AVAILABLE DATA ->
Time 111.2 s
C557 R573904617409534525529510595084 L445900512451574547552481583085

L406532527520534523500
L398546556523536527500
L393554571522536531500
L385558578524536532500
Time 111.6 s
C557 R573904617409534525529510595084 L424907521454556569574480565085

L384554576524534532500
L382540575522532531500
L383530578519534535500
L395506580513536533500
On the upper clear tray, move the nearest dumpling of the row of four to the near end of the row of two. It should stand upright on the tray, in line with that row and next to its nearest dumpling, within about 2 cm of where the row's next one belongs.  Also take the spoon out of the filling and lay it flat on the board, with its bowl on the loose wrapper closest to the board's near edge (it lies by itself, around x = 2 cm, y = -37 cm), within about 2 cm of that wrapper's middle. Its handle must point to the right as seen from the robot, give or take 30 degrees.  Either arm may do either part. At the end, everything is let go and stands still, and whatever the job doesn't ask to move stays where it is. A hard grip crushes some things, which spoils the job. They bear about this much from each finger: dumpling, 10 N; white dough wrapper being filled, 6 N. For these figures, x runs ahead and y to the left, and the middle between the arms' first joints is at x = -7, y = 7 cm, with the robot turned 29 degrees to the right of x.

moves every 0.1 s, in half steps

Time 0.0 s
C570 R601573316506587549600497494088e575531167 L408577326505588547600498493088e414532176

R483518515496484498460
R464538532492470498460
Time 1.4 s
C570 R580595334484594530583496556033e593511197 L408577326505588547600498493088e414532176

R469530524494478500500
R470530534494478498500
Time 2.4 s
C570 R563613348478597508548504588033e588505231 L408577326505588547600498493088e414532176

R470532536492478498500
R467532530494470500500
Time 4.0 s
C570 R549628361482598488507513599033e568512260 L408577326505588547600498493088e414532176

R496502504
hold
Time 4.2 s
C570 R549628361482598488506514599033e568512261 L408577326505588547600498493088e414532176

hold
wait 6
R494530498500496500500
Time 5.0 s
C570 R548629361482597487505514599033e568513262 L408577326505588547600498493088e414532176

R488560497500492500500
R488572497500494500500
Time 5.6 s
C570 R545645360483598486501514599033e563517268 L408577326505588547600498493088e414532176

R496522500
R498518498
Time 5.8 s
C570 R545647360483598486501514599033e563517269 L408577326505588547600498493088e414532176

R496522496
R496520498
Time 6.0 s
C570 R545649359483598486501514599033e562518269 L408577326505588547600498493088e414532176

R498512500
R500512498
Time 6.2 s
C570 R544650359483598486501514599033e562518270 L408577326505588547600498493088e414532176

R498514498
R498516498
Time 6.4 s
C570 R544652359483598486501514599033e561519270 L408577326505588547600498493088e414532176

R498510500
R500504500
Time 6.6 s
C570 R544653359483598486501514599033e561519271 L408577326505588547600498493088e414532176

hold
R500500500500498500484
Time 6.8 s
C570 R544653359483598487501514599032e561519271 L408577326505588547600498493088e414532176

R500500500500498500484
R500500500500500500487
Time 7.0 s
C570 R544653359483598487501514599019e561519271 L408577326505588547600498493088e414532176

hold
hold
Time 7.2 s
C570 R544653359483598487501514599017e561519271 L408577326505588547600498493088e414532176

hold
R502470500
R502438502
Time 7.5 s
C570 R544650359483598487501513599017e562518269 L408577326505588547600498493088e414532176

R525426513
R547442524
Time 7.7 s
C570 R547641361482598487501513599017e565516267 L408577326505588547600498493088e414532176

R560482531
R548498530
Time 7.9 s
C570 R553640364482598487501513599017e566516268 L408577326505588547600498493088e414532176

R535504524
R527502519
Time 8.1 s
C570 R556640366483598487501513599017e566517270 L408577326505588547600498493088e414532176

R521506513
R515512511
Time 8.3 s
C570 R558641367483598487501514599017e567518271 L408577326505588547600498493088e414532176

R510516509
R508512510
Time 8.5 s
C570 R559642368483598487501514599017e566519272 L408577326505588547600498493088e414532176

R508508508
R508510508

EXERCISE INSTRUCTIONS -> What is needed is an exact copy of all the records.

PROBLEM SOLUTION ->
Time 111.2 s
C557 R573904617409534525529510595084 L445900512451574547552481583085

L406532527520534523500
L398546556523536527500
L393554571522536531500
L385558578524536532500
Time 111.6 s
C557 R573904617409534525529510595084 L424907521454556569574480565085

L384554576524534532500
L382540575522532531500
L383530578519534535500
L395506580513536533500
On the upper clear tray, move the nearest dumpling of the row of four to the near end of the row of two. It should stand upright on the tray, in line with that row and next to its nearest dumpling, within about 2 cm of where the row's next one belongs.  Also take the spoon out of the filling and lay it flat on the board, with its bowl on the loose wrapper closest to the board's near edge (it lies by itself, around x = 2 cm, y = -37 cm), within about 2 cm of that wrapper's middle. Its handle must point to the right as seen from the robot, give or take 30 degrees.  Either arm may do either part. At the end, everything is let go and stands still, and whatever the job doesn't ask to move stays where it is. A hard grip crushes some things, which spoils the job. They bear about this much from each finger: dumpling, 10 N; white dough wrapper being filled, 6 N. For these figures, x runs ahead and y to the left, and the middle between the arms' first joints is at x = -7, y = 7 cm, with the robot turned 29 degrees to the right of x.

moves every 0.1 s, in half steps

Time 0.0 s
C570 R601573316506587549600497494088e575531167 L408577326505588547600498493088e414532176

R483518515496484498460
R464538532492470498460
Time 1.4 s
C570 R580595334484594530583496556033e593511197 L408577326505588547600498493088e414532176

R469530524494478500500
R470530534494478498500
Time 2.4 s
C570 R563613348478597508548504588033e588505231 L408577326505588547600498493088e414532176

R470532536492478498500
R467532530494470500500
Time 4.0 s
C570 R549628361482598488507513599033e568512260 L408577326505588547600498493088e414532176

R496502504
hold
Time 4.2 s
C570 R549628361482598488506514599033e568512261 L408577326505588547600498493088e414532176

hold
wait 6
R494530498500496500500
Time 5.0 s
C570 R548629361482597487505514599033e568513262 L408577326505588547600498493088e414532176

R488560497500492500500
R488572497500494500500
Time 5.6 s
C570 R545645360483598486501514599033e563517268 L408577326505588547600498493088e414532176

R496522500
R498518498
Time 5.8 s
C570 R545647360483598486501514599033e563517269 L408577326505588547600498493088e414532176

R496522496
R496520498
Time 6.0 s
C570 R545649359483598486501514599033e562518269 L408577326505588547600498493088e414532176

R498512500
R500512498
Time 6.2 s
C570 R544650359483598486501514599033e562518270 L408577326505588547600498493088e414532176

R498514498
R498516498
Time 6.4 s
C570 R544652359483598486501514599033e561519270 L408577326505588547600498493088e414532176

R498510500
R500504500
Time 6.6 s
C570 R544653359483598486501514599033e561519271 L408577326505588547600498493088e414532176

hold
R500500500500498500484
Time 6.8 s
C570 R544653359483598487501514599032e561519271 L408577326505588547600498493088e414532176

R500500500500498500484
R500500500500500500487
Time 7.0 s
C570 R544653359483598487501514599019e561519271 L408577326505588547600498493088e414532176

hold
hold
Time 7.2 s
C570 R544653359483598487501514599017e561519271 L408577326505588547600498493088e414532176

hold
R502470500
R502438502
Time 7.5 s
C570 R544650359483598487501513599017e562518269 L408577326505588547600498493088e414532176

R525426513
R547442524
Time 7.7 s
C570 R547641361482598487501513599017e565516267 L408577326505588547600498493088e414532176

R560482531
R548498530
Time 7.9 s
C570 R553640364482598487501513599017e566516268 L408577326505588547600498493088e414532176

R535504524
R527502519
Time 8.1 s
C570 R556640366483598487501513599017e566517270 L408577326505588547600498493088e414532176

R521506513
R515512511
Time 8.3 s
C570 R558641367483598487501514599017e567518271 L408577326505588547600498493088e414532176

R510516509
R508512510
Time 8.5 s
C570 R559642368483598487501514599017e566519272 L408577326505588547600498493088e414532176

R508508508
R508510508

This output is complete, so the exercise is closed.